Thursday, August 12, 2010

So there are no beautiful managers of R&D

As I was sitting here watching a documentary about how people look affects how others react to them, I looked back over my life to how many times I’ve let a beautiful woman turn my head or convince me to do something incredibly stupid. I remember one time in college I let this all too attractive if not incredibly bitchy Chi Omega talk me into buying her and her friends drinks. Of course, I thought I was going to get somewhere with my superior generosity and fantastic charm. Wrong. I ended up with a $300 bar tab and that chick left with her friends and, you guessed it, three other guys. Am I bitter about beautiful people? No. I love beautiful people. But it just seems like they come out on top a lot. Well, apparently not all the time. Supposedly you can be too hot to be an engineer or prison guard if you are a woman.

Good looks can kill a woman's chances of snaring jobs considered "masculine," according to a study by the University of Colorado Denver Business School. Attractive women faced discrimination when they applied for jobs where appearance was not seen as important. These positions included job titles like manager of research and development, director of finance, mechanical engineer and construction supervisor. They were also overlooked for categories like director of security, hardware salesperson, prison guard and tow-truck driver as well.

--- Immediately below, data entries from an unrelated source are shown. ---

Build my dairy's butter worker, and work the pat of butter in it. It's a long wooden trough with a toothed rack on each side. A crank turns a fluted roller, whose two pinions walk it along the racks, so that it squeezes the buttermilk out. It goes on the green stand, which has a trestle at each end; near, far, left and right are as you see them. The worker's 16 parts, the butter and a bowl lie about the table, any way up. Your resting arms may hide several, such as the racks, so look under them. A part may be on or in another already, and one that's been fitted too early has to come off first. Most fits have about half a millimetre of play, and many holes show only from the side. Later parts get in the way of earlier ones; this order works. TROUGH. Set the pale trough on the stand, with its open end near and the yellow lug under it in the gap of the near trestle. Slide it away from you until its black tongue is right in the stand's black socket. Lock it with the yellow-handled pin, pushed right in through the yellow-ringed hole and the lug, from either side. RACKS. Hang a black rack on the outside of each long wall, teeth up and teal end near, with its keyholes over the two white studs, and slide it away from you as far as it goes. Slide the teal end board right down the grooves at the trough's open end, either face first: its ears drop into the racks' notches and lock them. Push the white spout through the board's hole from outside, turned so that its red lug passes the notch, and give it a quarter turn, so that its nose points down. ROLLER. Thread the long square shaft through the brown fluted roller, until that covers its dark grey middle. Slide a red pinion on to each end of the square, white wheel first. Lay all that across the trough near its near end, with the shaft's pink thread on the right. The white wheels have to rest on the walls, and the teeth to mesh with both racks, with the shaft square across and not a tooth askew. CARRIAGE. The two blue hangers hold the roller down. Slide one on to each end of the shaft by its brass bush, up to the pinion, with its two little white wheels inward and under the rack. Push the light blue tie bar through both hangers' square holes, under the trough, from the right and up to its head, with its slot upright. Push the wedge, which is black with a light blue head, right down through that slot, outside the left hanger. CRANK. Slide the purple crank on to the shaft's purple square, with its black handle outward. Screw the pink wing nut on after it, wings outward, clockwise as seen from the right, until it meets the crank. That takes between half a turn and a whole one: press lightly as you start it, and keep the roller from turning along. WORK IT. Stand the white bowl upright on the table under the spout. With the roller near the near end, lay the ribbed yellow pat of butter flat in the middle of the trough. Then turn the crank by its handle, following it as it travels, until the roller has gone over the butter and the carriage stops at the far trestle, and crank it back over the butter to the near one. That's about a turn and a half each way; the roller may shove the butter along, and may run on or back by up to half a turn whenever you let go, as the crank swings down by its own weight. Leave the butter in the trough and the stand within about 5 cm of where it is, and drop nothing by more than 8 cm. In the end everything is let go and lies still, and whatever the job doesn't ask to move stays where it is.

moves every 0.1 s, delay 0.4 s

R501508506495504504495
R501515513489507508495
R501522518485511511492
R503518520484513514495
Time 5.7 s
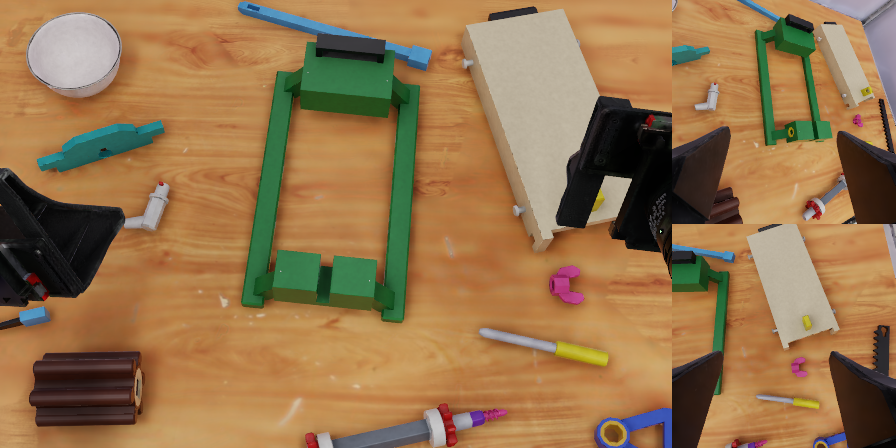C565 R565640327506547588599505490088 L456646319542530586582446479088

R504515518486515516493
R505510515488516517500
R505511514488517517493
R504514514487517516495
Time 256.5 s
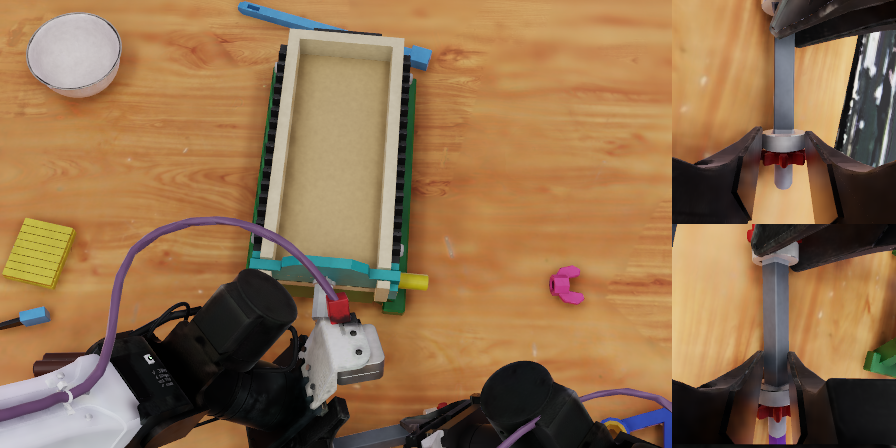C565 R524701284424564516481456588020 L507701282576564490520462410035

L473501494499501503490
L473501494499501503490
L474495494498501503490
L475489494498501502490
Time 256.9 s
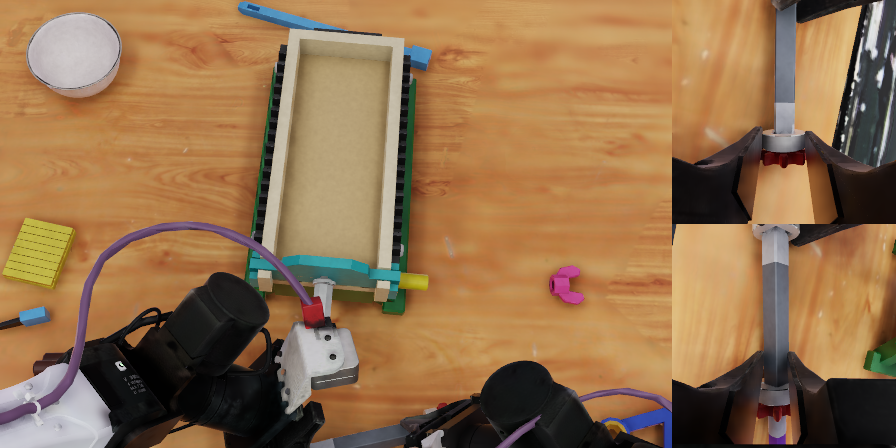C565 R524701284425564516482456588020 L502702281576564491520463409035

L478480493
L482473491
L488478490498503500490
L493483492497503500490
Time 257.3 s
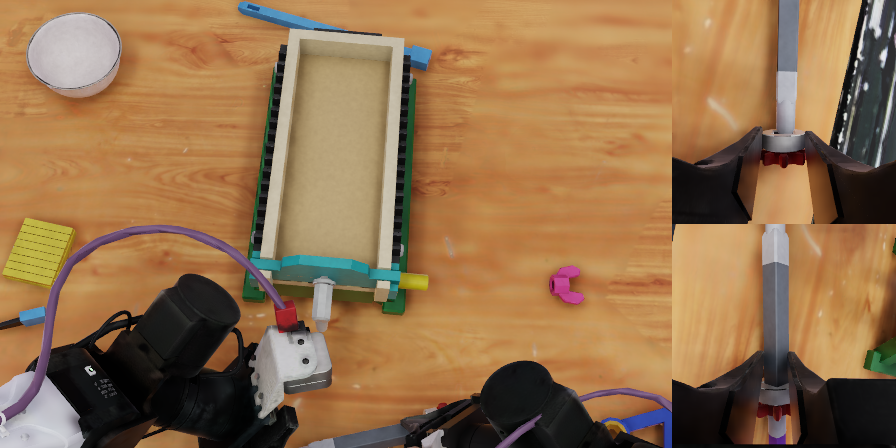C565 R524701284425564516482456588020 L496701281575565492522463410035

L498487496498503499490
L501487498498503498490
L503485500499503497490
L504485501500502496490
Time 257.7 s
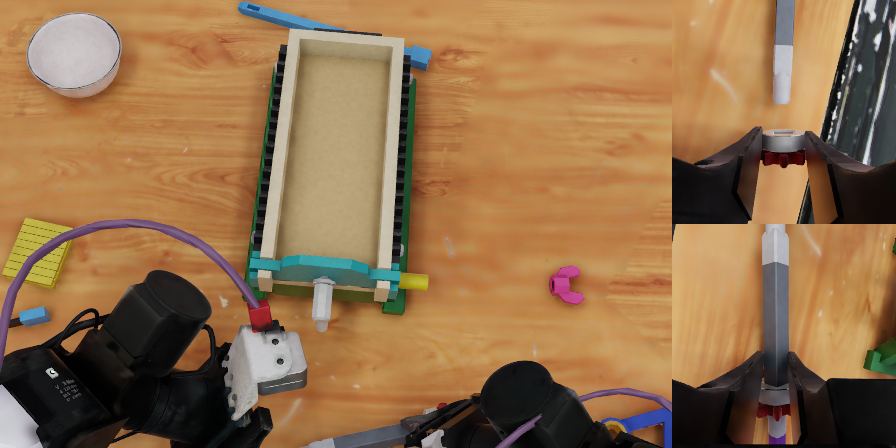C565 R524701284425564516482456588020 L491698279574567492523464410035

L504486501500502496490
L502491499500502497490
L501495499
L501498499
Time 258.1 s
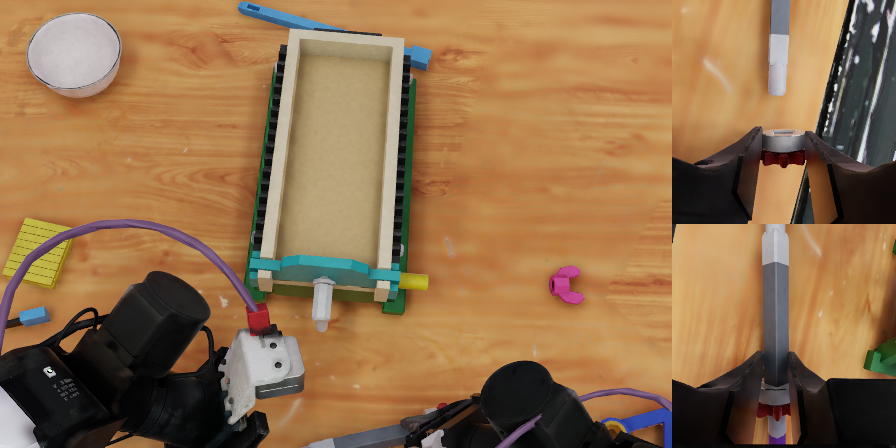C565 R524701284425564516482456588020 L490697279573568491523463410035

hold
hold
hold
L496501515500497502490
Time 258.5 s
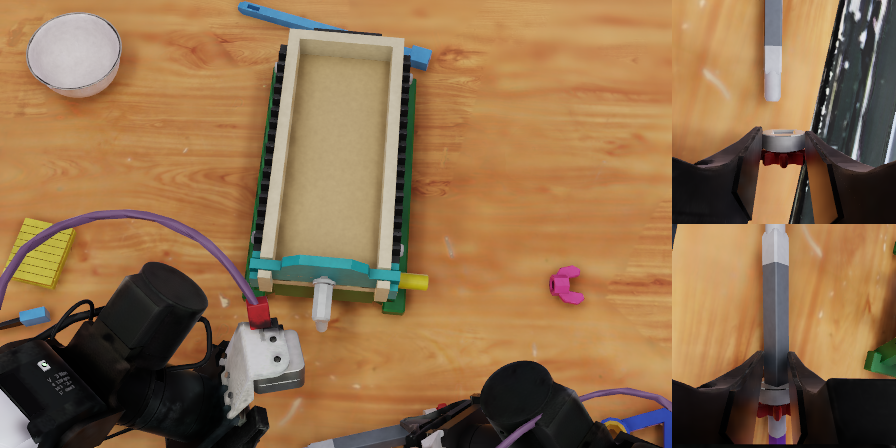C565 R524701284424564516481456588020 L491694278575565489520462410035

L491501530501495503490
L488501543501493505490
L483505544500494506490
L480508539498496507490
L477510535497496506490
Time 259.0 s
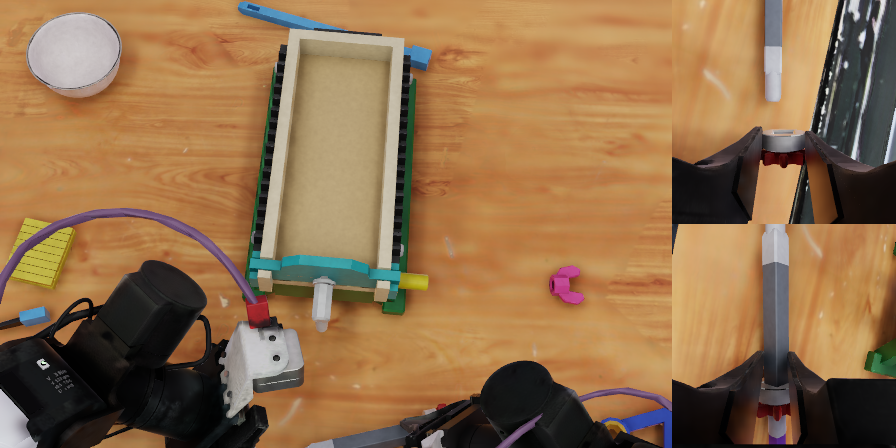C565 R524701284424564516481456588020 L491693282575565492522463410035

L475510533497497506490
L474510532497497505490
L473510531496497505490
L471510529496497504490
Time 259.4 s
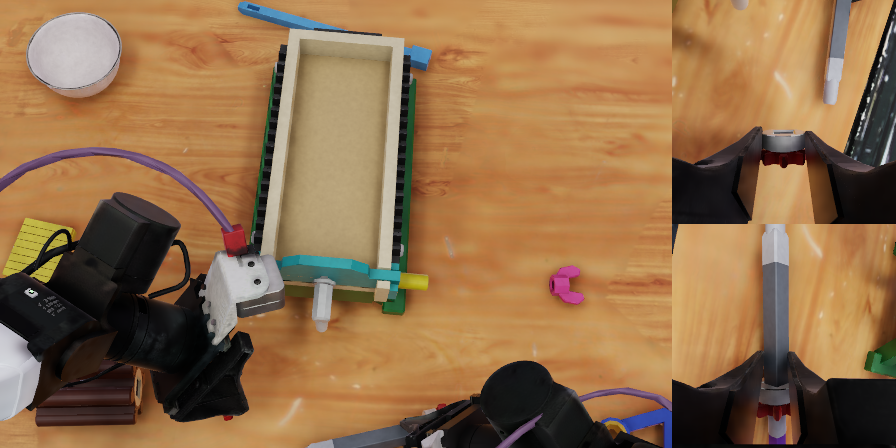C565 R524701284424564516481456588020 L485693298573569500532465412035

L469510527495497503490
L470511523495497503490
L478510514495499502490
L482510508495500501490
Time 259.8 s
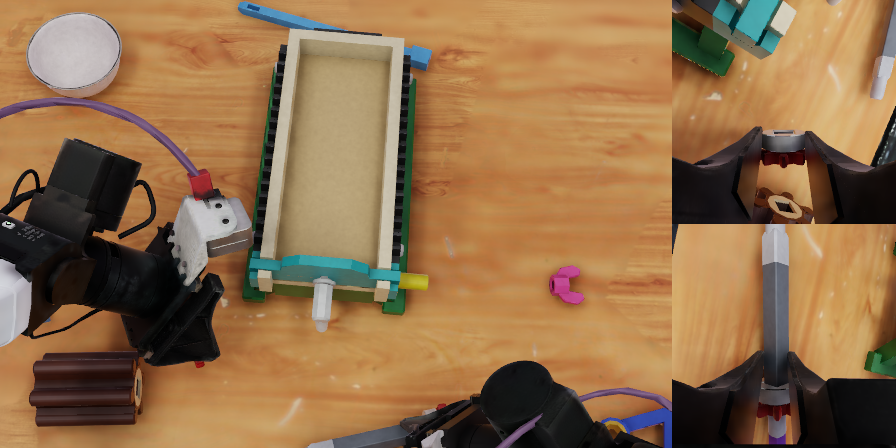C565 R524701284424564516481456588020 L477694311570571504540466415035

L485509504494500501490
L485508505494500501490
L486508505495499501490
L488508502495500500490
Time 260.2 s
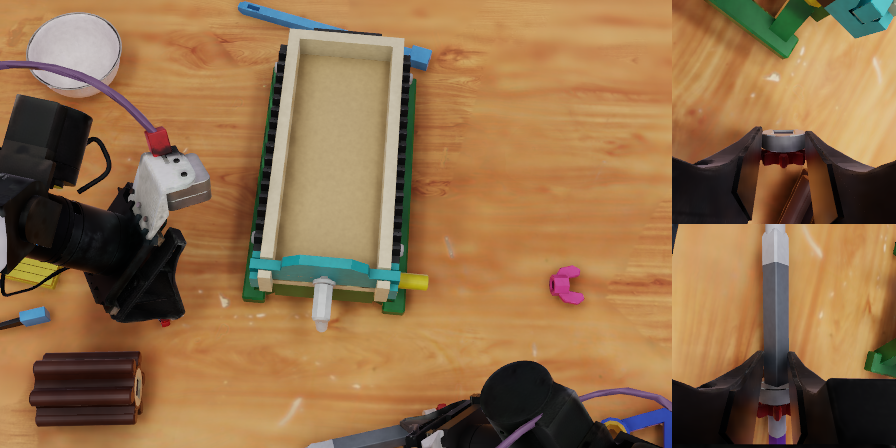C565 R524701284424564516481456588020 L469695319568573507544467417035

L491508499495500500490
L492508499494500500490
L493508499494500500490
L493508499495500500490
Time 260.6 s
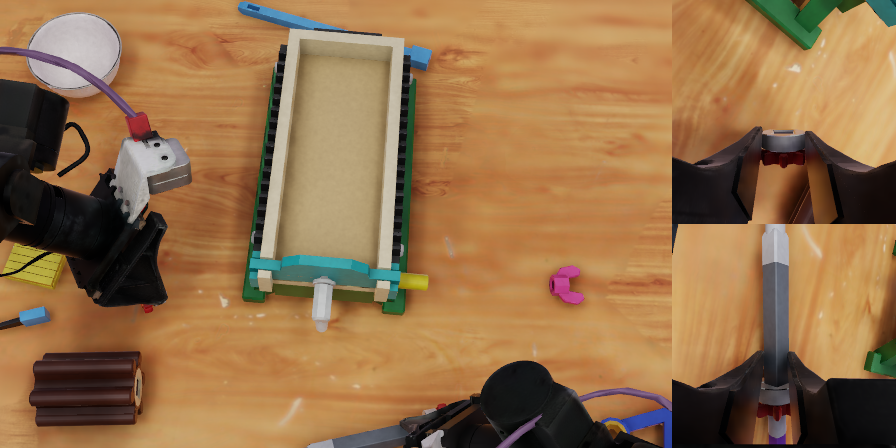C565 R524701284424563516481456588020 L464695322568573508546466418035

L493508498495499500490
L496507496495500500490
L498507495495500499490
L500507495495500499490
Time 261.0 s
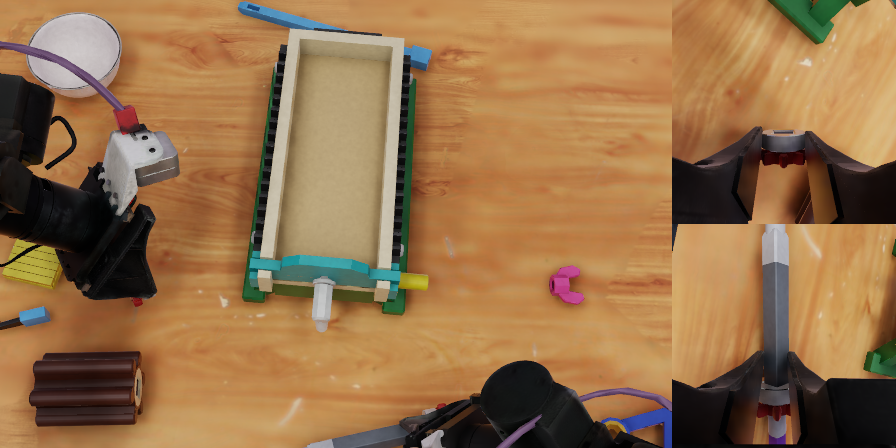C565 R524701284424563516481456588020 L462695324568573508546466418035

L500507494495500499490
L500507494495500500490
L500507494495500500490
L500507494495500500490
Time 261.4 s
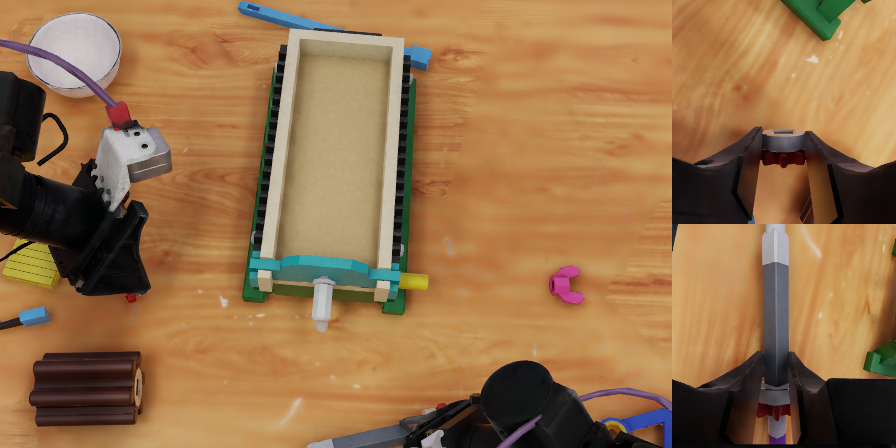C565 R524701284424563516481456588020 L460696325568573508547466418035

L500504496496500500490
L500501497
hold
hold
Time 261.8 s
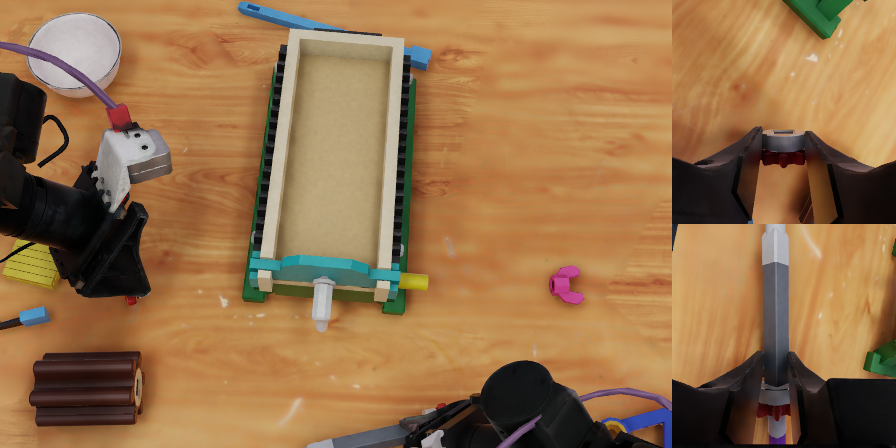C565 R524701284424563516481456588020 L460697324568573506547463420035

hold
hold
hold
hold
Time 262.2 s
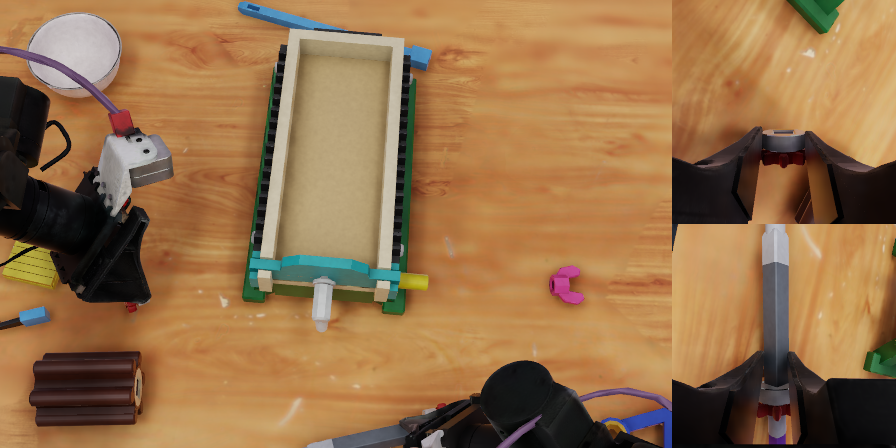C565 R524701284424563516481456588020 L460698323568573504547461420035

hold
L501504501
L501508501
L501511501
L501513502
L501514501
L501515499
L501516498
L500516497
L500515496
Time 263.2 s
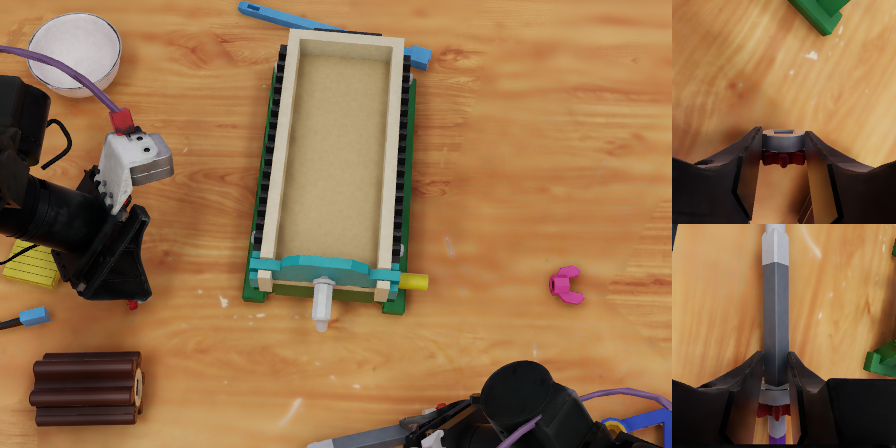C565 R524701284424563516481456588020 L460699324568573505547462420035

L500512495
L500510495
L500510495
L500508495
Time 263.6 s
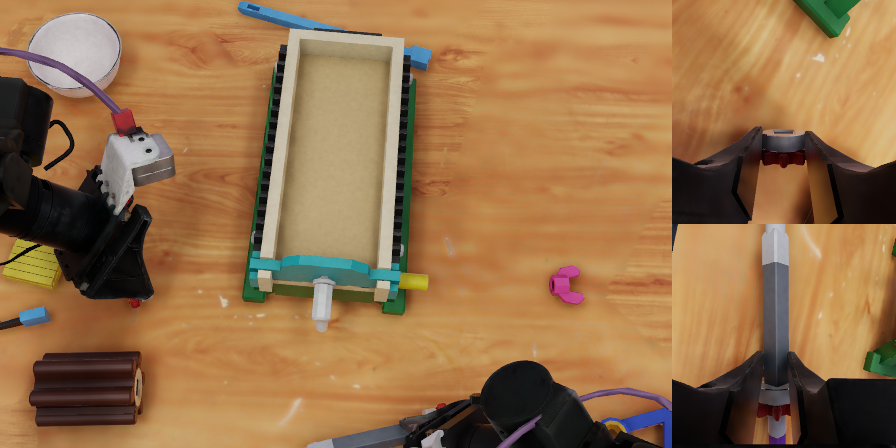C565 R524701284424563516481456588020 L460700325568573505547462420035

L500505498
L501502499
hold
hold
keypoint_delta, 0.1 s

"In these professions being attractive was highly detrimental to women," researcher Stefanie Johnson said in a statement, adding that attractive women tended to be sorted into positions like receptionist or secretary. "In every other kind of job, attractive women were preferred. This wasn't the case with men which shows that there is still a double standard when it comes to gender."

The study, published in the Journal of Social Psychology (I was a subscriber in college, but it is kind of pricey), was based on giving participants a list of jobs and photos of applicants and asking them to sort them according to their suitability for the role. They had a stack of 55 male and 55 female photos. While the researchers found good-looking women were ruled out for certain jobs, they found that attractive men did not face similar discrimination and were always at an advantage. But Johnson said beautiful people still enjoyed a significant edge when it came to the workplace. They tended to get higher salaries, better performance evaluations, higher levels of admission to college, better voter ratings when running for public office, and more favorable judgments in trials.